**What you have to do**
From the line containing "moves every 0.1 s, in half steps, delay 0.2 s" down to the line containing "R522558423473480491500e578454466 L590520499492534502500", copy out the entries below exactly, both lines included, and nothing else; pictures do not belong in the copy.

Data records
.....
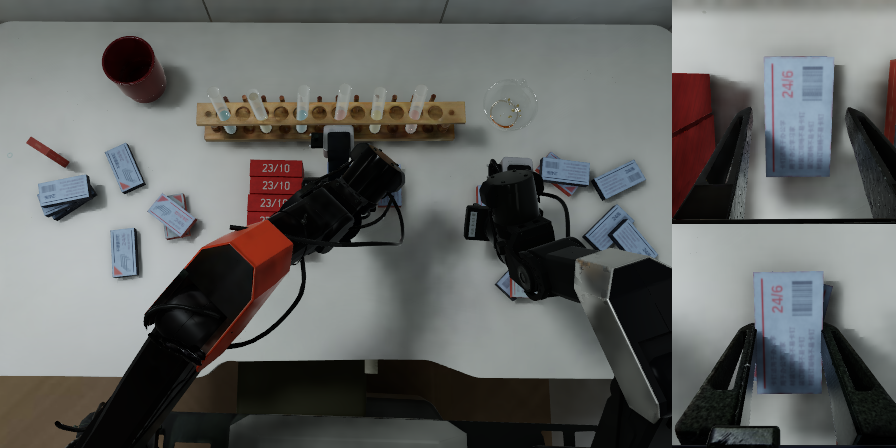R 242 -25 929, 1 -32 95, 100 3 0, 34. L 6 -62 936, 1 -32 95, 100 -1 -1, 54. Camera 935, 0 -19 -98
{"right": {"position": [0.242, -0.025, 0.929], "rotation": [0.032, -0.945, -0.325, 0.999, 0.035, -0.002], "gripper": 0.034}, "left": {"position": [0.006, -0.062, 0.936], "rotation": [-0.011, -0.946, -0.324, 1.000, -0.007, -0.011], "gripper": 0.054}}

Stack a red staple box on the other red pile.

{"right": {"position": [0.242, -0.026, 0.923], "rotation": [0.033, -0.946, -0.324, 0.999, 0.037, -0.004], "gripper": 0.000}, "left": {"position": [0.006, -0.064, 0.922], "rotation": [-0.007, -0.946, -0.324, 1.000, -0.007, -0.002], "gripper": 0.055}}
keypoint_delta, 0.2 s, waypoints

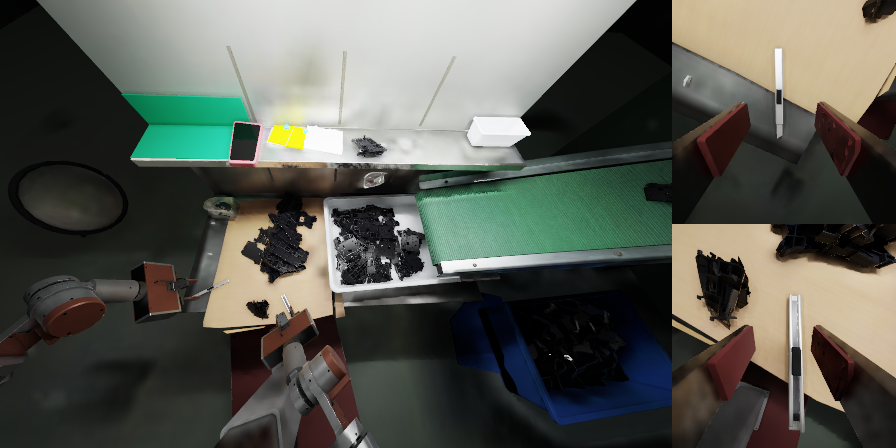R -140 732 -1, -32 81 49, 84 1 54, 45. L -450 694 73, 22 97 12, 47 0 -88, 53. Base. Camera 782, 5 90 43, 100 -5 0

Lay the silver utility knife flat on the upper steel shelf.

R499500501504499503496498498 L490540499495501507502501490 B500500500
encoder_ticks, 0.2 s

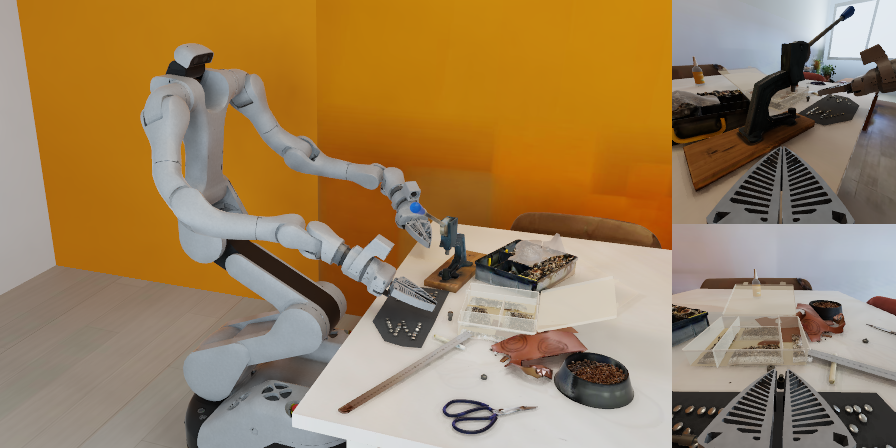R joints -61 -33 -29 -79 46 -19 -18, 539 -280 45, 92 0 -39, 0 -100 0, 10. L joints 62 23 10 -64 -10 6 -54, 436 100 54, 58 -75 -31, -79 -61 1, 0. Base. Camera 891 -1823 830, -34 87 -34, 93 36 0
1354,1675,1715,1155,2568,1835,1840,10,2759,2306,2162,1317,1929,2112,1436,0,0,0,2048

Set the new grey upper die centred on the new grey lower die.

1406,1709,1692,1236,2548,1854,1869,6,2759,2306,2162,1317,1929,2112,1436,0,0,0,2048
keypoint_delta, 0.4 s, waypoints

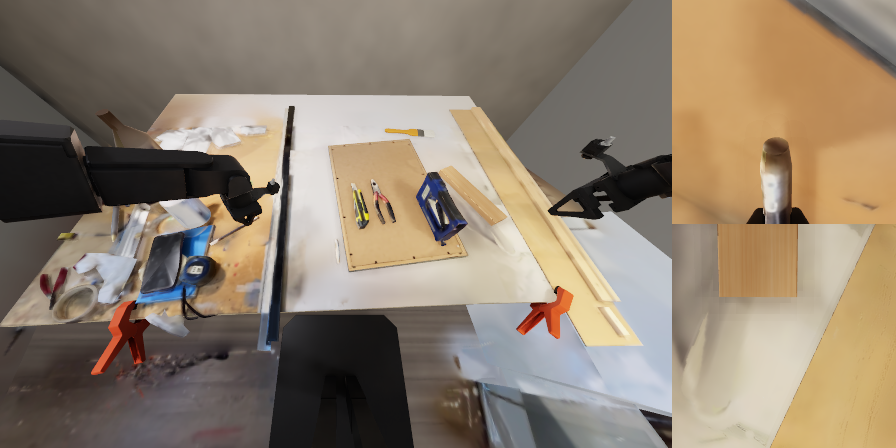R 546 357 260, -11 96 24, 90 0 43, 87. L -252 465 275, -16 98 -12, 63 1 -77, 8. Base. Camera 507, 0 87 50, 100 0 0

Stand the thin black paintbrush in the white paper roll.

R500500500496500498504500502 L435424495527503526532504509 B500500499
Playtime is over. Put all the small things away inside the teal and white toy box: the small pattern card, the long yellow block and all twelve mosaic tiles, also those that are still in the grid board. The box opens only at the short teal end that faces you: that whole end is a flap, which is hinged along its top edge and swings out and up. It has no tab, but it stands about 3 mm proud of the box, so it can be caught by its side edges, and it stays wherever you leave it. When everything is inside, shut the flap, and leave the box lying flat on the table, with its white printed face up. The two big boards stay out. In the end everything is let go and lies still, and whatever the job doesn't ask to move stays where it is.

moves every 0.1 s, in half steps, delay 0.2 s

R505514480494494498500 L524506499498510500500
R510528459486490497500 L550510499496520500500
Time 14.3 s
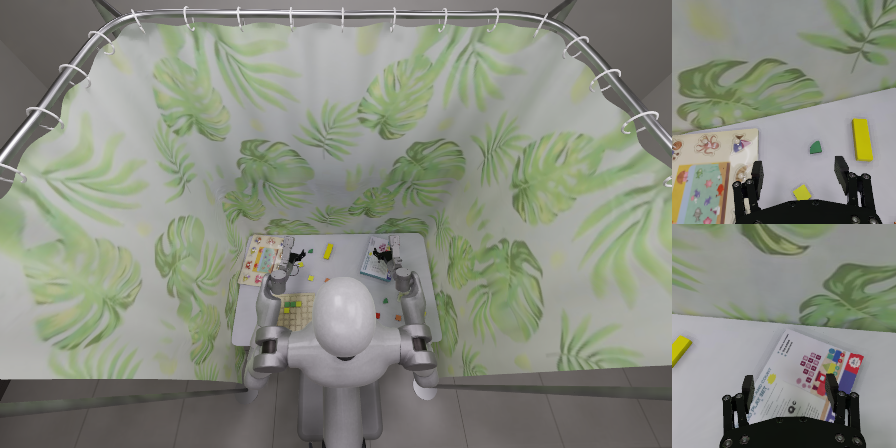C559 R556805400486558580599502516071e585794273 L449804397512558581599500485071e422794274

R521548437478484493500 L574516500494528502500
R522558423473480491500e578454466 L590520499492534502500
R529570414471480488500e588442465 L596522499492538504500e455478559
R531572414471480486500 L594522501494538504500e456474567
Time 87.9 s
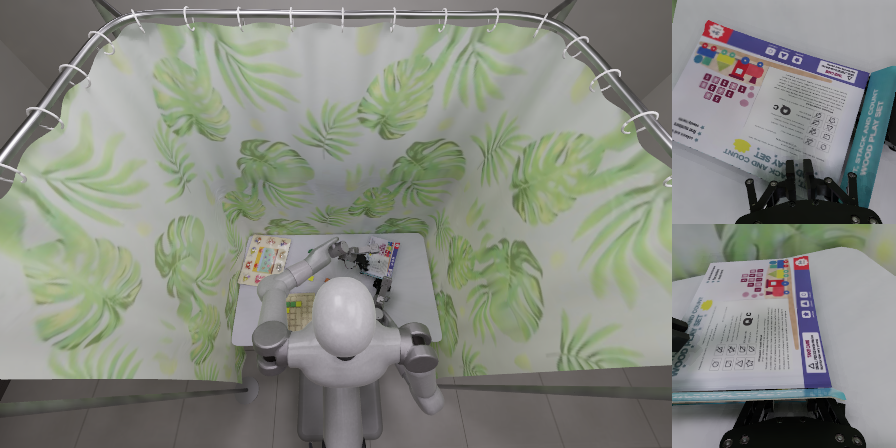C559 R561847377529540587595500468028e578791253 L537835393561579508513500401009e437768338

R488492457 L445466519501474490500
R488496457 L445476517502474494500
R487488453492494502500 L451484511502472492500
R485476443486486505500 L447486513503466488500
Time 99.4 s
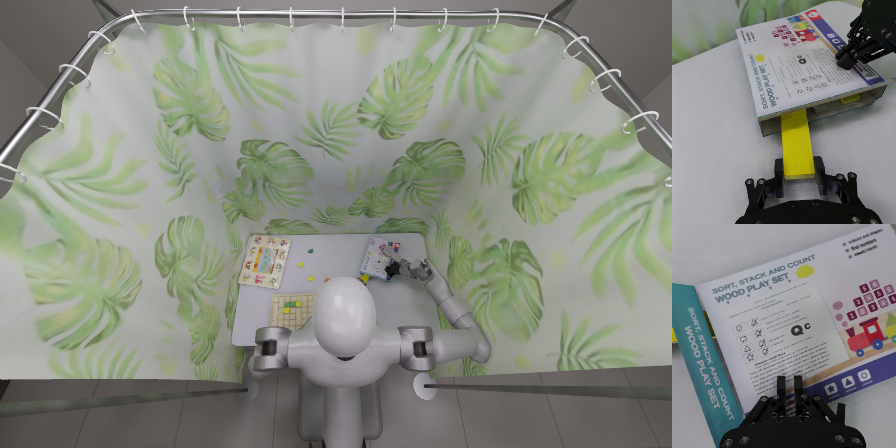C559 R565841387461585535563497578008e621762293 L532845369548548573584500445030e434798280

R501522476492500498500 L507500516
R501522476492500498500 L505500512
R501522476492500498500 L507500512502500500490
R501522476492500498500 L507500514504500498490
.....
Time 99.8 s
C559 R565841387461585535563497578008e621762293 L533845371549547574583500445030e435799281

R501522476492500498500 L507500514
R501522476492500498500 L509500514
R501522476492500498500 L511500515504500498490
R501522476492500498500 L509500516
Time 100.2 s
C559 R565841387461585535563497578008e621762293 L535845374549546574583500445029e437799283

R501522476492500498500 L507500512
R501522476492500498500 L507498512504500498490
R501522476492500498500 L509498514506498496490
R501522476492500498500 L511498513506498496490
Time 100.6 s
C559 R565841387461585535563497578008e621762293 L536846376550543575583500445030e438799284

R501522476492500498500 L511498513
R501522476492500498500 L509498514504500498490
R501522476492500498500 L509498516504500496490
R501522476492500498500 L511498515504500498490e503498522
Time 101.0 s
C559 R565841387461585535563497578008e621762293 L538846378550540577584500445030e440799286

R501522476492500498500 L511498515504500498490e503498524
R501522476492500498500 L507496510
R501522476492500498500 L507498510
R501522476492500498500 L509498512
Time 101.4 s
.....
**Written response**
moves every 0.1 s, in half steps, delay 0.2 s

R505514480494494498500 L524506499498510500500
R510528459486490497500 L550510499496520500500
Time 14.3 s
C559 R556805400486558580599502516071e585794273 L449804397512558581599500485071e422794274

R521548437478484493500 L574516500494528502500
R522558423473480491500e578454466 L590520499492534502500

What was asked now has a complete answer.